Penulis :Mohammad Arif
Erapena.com- Opini– Tanah Boalemo pernah begitu hidup atau setidaknya tampak hidup oleh suara mesin dan hiruk-pikuk para penambang. Dari pagi hingga malam, bukit-bukit di Desa Tenilo dan lereng-lereng di Dusun Sambati digali dengan semangat yang nyaris tak pernah padam.
Bukan karena keserakahan, melainkan karena harapan bahwa dari setiap butir emas yang ditemukan, ada dapur yang tetap mengepul, ada anak-anak yang tetap bisa bersekolah, dan ada kehidupan yang masih bisa diperjuangkan.
Ya, tambang itu memang ilegal. Tanpa izin, tanpa pengawasan, tanpa regulasi. Namun bagi banyak keluarga, itulah satu-satunya opsi ekonomi yang tersedia di tengah sempitnya pilihan dan ketidakpastian penghidupan.
Kini semuanya berubah. Sambati, yang dulu nyaris tak pernah tidur, kini diam. Jalan-jalan setapak yang dulunya dipenuhi truk dan motor pengangkut karung-karung tanah tambang, kini hanya dilalui oleh bayang-bayang dan angin.
Penertiban dilakukan secara cepat dan tegas. Satu per satu lokasi tambang rakyat disisir. Tak ada kompromi. Seolah tambang harus lenyap dalam semalam, tanpa memedulikan apa yang ditinggalkan.
Kebingungan muncul di tengah masyarakat. Di satu sisi, tambang ilegal merusak alam. Sungai-sungai yang keruh tak akan jernih kembali dalam waktu singkat. Lingkungan yang rusak hari ini akan menjadi warisan pahit bagi generasi yang akan datang.
Namun di sisi lain, aktivitas tambang itu telah menghidupi ribuan wajah yang menggantungkan harapan. Pemuda-pemuda yang tak menemukan peluang kerja lain. Para ibu yang setiap hari menunggu kabar baik dari gundukan tanah tambang. Mereka bukan penjahat. Mereka adalah rakyat yang berjuang dengan alat seadanya di tengah sistem yang tak sepenuhnya berpihak.
Pertanyaannya, apakah mereka yang menggali dari tanah sendiri itu salah? Atau justru kesalahan ada pada sistem yang membiarkan mereka tak punya pilihan?

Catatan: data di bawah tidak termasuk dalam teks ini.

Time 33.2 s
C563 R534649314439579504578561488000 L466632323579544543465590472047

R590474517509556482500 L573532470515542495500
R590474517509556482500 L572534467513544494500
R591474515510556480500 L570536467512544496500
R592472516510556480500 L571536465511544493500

Penertiban tambang ilegal memang penting. Tapi jangan sampai dilakukan tanpa kepekaan sosial. Jangan sampai hukum ditegakkan dengan kaku, tanpa solusi alternatif yang manusiawi. Sambati hari ini adalah gambaran luka yang dibuka, tetapi tak diberi obat. Tak ada aktivitas, tak ada arah, dan yang paling menakutkan: tak ada kejelasan.
Di warung-warung kopi, obrolan berubah. Bukan lagi soal berapa gram emas yang didapat, melainkan soal ketakutan. Siapa lagi yang akan ditangkap? Apakah benar tambang akan ditutup selamanya? Dan jika iya, bagaimana cara mereka hidup esok hari?

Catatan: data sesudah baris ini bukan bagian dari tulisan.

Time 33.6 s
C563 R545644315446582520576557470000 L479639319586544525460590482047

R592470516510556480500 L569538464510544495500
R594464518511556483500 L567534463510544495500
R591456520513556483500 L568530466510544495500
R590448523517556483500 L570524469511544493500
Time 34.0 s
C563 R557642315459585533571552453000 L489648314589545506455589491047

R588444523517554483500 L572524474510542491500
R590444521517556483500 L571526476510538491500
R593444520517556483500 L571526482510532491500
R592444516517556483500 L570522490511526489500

Apakah ini kemenangan hukum, atau awal dari kekosongan baru? Di satu sisi, alam akhirnya punya waktu untuk bernapas. Namun, mata-mata lelah yang dulu hidup dari emas kini memandang hari tanpa harapan.

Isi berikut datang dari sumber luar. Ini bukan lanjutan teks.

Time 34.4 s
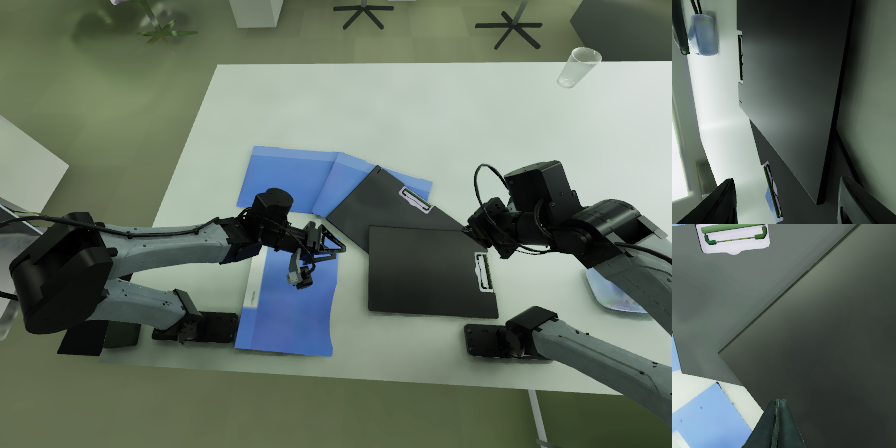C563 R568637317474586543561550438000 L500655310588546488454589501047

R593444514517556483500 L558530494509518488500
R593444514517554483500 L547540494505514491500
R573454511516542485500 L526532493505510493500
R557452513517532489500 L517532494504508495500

Tambang rakyat adalah kenyataan ekonomi. Tambang ilegal adalah kenyataan hukum. Dan ketika dua realitas ini bertabrakan tanpa jembatan yang adil, maka yang terluka adalah rakyat kecil, mereka yang suaranya paling pelan, dan paling sering diabaikan.
Boalemo kini menunggu. Menunggu apakah penertiban ini akan dibarengi oleh solusi yang berpihak pada rakyat. Menunggu apakah suara para penambang harian akan didengar di ruang-ruang pertemuan kebijakan.
Dan menunggu apakah pemerintah berani membangun jalan keluar yang tidak hanya melindungi hutan, tetapi juga melindungi hidup mereka yang menggantungkan harapan pada tanah. Sunyi ini tak bisa dibiarkan terlalu lama.